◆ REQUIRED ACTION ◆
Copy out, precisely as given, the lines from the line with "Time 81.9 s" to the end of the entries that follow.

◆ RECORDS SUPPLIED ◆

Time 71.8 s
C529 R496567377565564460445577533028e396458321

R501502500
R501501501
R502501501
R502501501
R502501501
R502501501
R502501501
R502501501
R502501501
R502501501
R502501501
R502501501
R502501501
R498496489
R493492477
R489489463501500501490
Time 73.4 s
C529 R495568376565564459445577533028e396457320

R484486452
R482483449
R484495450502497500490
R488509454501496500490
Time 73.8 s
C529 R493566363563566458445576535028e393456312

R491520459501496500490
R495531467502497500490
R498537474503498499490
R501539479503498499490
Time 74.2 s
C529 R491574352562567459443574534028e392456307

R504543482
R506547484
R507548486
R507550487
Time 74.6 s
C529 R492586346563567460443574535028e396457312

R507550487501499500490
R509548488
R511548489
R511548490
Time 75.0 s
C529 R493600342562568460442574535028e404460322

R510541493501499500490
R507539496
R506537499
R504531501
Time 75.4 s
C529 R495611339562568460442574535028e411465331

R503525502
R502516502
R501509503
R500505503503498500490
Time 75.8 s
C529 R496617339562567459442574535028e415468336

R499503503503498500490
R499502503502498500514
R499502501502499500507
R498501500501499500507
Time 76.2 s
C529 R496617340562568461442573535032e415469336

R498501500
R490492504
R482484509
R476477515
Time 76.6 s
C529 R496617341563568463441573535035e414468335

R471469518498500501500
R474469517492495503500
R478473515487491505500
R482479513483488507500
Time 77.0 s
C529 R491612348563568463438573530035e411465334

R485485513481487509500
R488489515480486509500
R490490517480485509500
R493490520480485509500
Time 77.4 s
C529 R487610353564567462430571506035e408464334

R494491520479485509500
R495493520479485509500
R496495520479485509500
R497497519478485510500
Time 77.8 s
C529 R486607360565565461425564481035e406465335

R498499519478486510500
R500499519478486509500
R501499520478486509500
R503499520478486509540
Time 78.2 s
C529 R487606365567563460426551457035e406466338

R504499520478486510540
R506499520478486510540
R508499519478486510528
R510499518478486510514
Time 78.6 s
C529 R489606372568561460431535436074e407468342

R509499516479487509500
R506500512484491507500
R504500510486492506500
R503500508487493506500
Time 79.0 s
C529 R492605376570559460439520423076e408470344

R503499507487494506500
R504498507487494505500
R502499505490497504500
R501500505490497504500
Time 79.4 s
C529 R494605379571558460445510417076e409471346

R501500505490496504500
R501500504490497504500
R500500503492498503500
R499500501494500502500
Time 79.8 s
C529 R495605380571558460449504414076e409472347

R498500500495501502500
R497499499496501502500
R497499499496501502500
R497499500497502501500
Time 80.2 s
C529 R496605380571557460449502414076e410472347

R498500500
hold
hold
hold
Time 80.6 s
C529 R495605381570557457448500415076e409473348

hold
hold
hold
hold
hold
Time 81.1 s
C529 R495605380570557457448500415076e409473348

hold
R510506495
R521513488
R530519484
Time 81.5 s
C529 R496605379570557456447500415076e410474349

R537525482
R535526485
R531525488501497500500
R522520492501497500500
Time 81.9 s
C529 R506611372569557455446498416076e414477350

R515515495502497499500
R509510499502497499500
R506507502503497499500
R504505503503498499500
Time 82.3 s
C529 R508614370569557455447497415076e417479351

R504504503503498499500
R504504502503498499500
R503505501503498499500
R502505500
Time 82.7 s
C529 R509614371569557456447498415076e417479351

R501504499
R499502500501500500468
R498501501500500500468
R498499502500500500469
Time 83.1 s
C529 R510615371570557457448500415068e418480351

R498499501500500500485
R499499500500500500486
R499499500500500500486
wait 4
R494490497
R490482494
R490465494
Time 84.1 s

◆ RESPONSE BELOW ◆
Time 81.9 s
C529 R506611372569557455446498416076e414477350

R515515495502497499500
R509510499502497499500
R506507502503497499500
R504505503503498499500
Time 82.3 s
C529 R508614370569557455447497415076e417479351

R504504503503498499500
R504504502503498499500
R503505501503498499500
R502505500
Time 82.7 s
C529 R509614371569557456447498415076e417479351

R501504499
R499502500501500500468
R498501501500500500468
R498499502500500500469
Time 83.1 s
C529 R510615371570557457448500415068e418480351

R498499501500500500485
R499499500500500500486
R499499500500500500486
wait 4
R494490497
R490482494
R490465494
Time 84.1 s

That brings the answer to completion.